Some might complain about the digital revolution – but there’s no denying the immense impact it’s had on our lives. With experts claiming that as much as 90% of all the information in existence is less than two years old, everyone and everything, from governments and marketers, to police and now even farmers, has begun to show an interest one of the hottest talking points of our time – big data.
But did you ever wonder where all this data came from? And more to the point, how did it get so big, and where is it all going? These are just some of the questions that we’ll be attempting to answer in today’s short history of big data, charting the five major milestones that led to its evolution into an entity that promised to change our world forever.
1890: The First Big Data Problem
Back in 1890 when the US government decided to perform a national census, the poor clerks at the Bureau responsible were faced with the unenviable task of counting more than 60 million souls in the country by means of laboriously transferring data from schedules to record sheets by the slow and heartbreaking method of hand tallying.
Horrified at the prospect, Herman Hollerith came to the rescue with his novel new Pantograph tabulating machine, modeled on train conductor’s habit of punching holes into tickets to denote physical features and thus prevent fraud. Hollerith’s idea was a simple punch card which held the data of Census respondents and could be read in seconds by his electrical tabulating machine. There’s little doubt that Hollerith’s invention was a defining moment in the history of data processing, one that symbolized the beginning of the mechanized data collecting age – Hollerith’s machines successfully tabulated no less than 62,622,250 people in the US, saving the Census Bureau some $5 million and cutting the Census completion time down from ten years to less than 24 months.
1965: First Data Center is Conceived
Data didn’t really become data until it had a base that it could safely reside in – a database to be exact. In 1965, faced with the growing problem of where to keep more than 742 million tax returns and 175 million sets of fingerprints, the US government decided that its data needed a smaller home, and began to study the feasibility of transferring all of those records to magnetic computer tape and storing it all on one big computer.
While the plan was later dropped amid privacy concerns, it would later be remembered as one that heralded the dawn of the electronic data storage era – nudging all of those pen-pushing office clerks into oblivion once and for all.
1989: The World Wide Web is Born
Tim Berners-Lee’s proposal to leverage the internet proved to be a game-changer in the way we share and search for information.

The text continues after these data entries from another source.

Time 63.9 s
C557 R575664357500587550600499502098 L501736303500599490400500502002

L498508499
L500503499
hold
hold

The British computer scientist probably had little idea of the immense impact that facilitating the spread of information via ‘hypertext’ would have on the world, yet he all the same he was remarkably confident of its success:
“The information contained would grow past a critical threshold, so that the usefulness [of] the scheme would in turn encourage its increased use,” he wrote at the time.

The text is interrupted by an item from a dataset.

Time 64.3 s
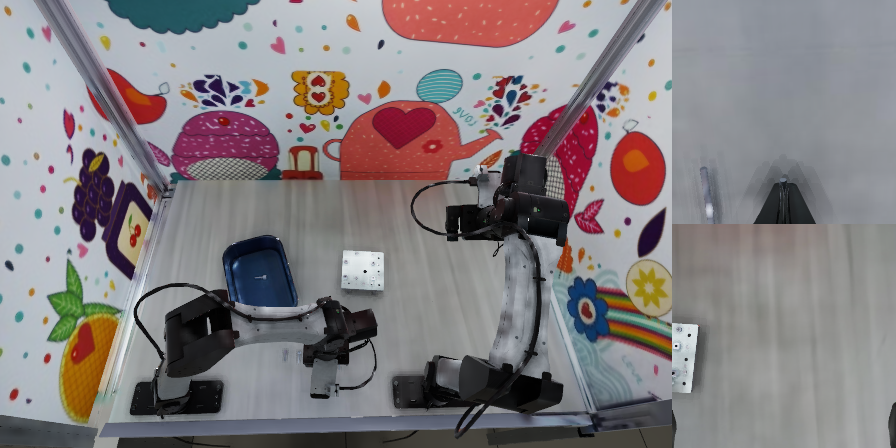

1997-2001: Big Data is Defined
In their paper titled Application-controlled demand paging for out-of-core visualization, Michael Cox and David Ellsworth are among the first to acknowledge the problems that big data will present as information overload continues on its relentless path:
“Visualization provides an interesting challenge for computer systems: data sets are generally quite large, taxing the capacities of main memory, local disk, and even remote disk. We call this the problem of big data. When data sets do not fit in main memory (in core), or when they do not fit even on local disk, the most common solution is to acquire more resources.”
Cox and Ellesworth’s use of the term “big data” is generally accepted as the first time anyone has done so, although the honor of actually defining the term must go to one Doug Laney, who in 2001 described it as being a “3-dimensional data challenge of increasing data volume, velocity and variety”, a definition that has since become almost ubiquitous among industry experts today.
2004: Enter Hadoop
Having dealt with big data problems, invented servers, developed a method of sharing data, and defined exactly what it is – all that was left was to come up with some kind of tool that could help us actually understand our big data.
Enter Hadoop, the free and open-source software program, named after a toy elephant, which has rapidly become one of the world’s most popular websites. In the last eight years, Hadoop has become so big that it controls entire search engines, determining everything from which ads they show us, to which long-lost friends Facebook pulls out the hat, and even the stories you see on your Yahoo homepage.
The creation of Hadoop marks big data’s biggest milestone yet. It’s an innovation that’s changed the face of big data forever, and with it the lives of everyone on the planet. Hadoop provides a solution that anyone can use – from players like Google and IBM, to even the smallest of internet marketers – giving everyone the chance to profit from the most enigmatic phenomena of our time.